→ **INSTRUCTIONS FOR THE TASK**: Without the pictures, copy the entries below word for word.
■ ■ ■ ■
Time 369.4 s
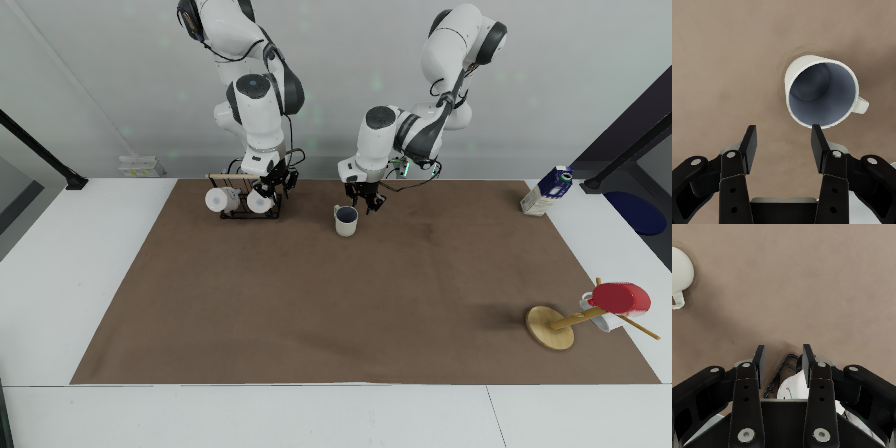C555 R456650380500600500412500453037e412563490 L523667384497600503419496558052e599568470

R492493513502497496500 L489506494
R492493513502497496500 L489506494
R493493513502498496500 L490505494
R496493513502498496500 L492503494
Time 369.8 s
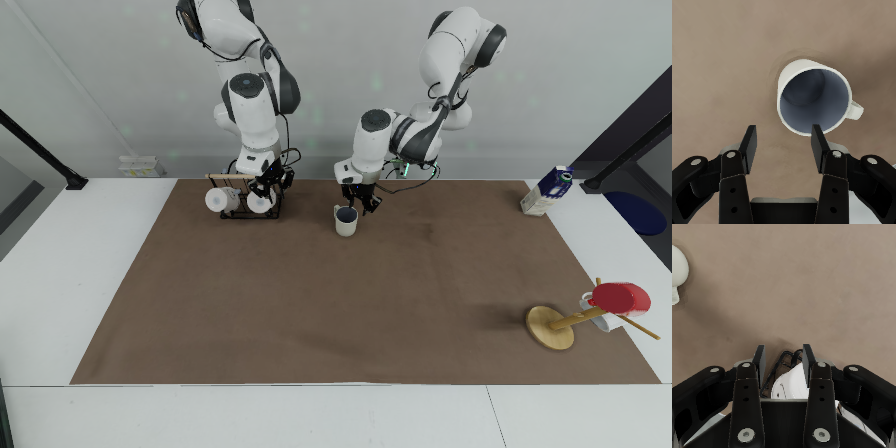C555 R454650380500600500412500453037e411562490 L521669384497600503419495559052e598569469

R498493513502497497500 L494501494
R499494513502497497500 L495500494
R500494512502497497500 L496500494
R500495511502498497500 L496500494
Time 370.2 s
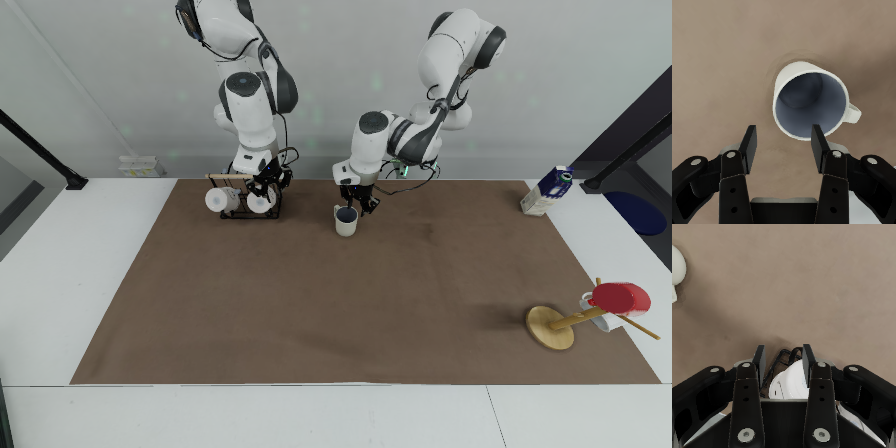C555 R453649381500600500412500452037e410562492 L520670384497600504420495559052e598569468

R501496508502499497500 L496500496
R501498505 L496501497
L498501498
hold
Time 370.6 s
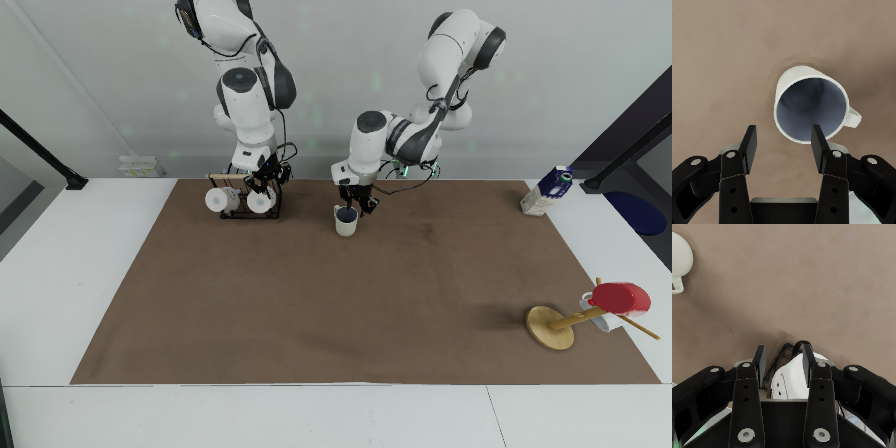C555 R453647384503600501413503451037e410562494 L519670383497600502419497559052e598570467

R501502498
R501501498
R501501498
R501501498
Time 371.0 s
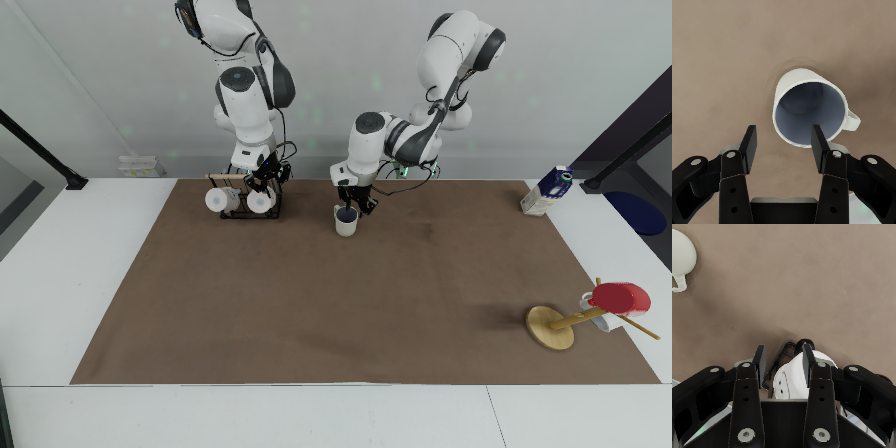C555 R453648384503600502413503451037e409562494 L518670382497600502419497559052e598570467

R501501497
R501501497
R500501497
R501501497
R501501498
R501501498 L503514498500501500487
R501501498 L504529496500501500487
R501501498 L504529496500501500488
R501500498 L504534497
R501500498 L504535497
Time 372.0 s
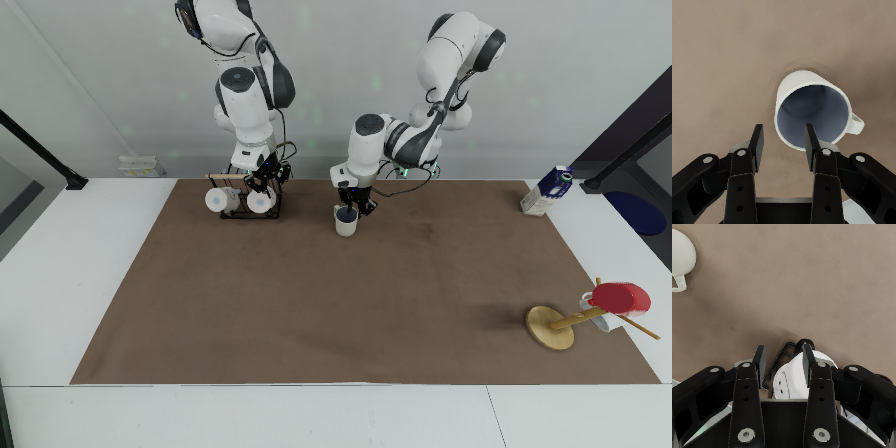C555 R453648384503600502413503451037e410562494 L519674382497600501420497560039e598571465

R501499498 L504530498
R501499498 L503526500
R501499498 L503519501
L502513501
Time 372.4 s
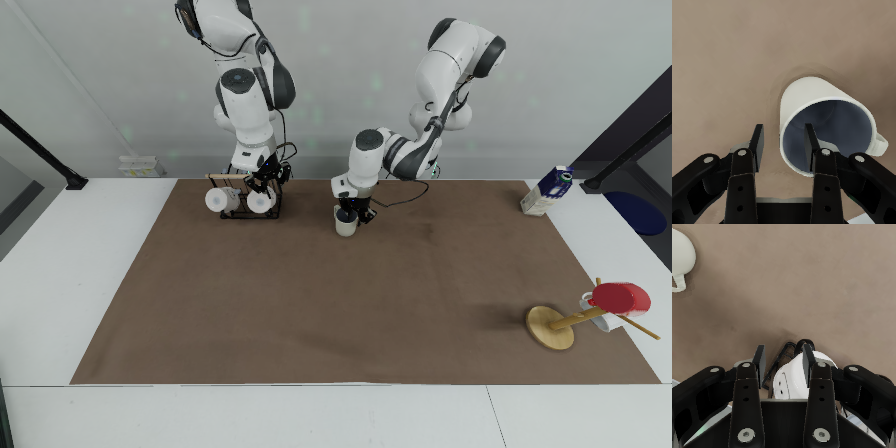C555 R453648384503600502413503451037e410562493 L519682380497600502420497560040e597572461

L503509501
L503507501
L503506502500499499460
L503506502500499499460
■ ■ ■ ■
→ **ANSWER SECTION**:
Time 369.4 s
C555 R456650380500600500412500453037e412563490 L523667384497600503419496558052e599568470

R492493513502497496500 L489506494
R492493513502497496500 L489506494
R493493513502498496500 L490505494
R496493513502498496500 L492503494
Time 369.8 s
C555 R454650380500600500412500453037e411562490 L521669384497600503419495559052e598569469

R498493513502497497500 L494501494
R499494513502497497500 L495500494
R500494512502497497500 L496500494
R500495511502498497500 L496500494
Time 370.2 s
C555 R453649381500600500412500452037e410562492 L520670384497600504420495559052e598569468

R501496508502499497500 L496500496
R501498505 L496501497
L498501498
hold
Time 370.6 s
C555 R453647384503600501413503451037e410562494 L519670383497600502419497559052e598570467

R501502498
R501501498
R501501498
R501501498
Time 371.0 s
C555 R453648384503600502413503451037e409562494 L518670382497600502419497559052e598570467

R501501497
R501501497
R500501497
R501501497
R501501498
R501501498 L503514498500501500487
R501501498 L504529496500501500487
R501501498 L504529496500501500488
R501500498 L504534497
R501500498 L504535497
Time 372.0 s
C555 R453648384503600502413503451037e410562494 L519674382497600501420497560039e598571465

R501499498 L504530498
R501499498 L503526500
R501499498 L503519501
L502513501
Time 372.4 s
C555 R453648384503600502413503451037e410562493 L519682380497600502420497560040e597572461

L503509501
L503507501
L503506502500499499460
L503506502500499499460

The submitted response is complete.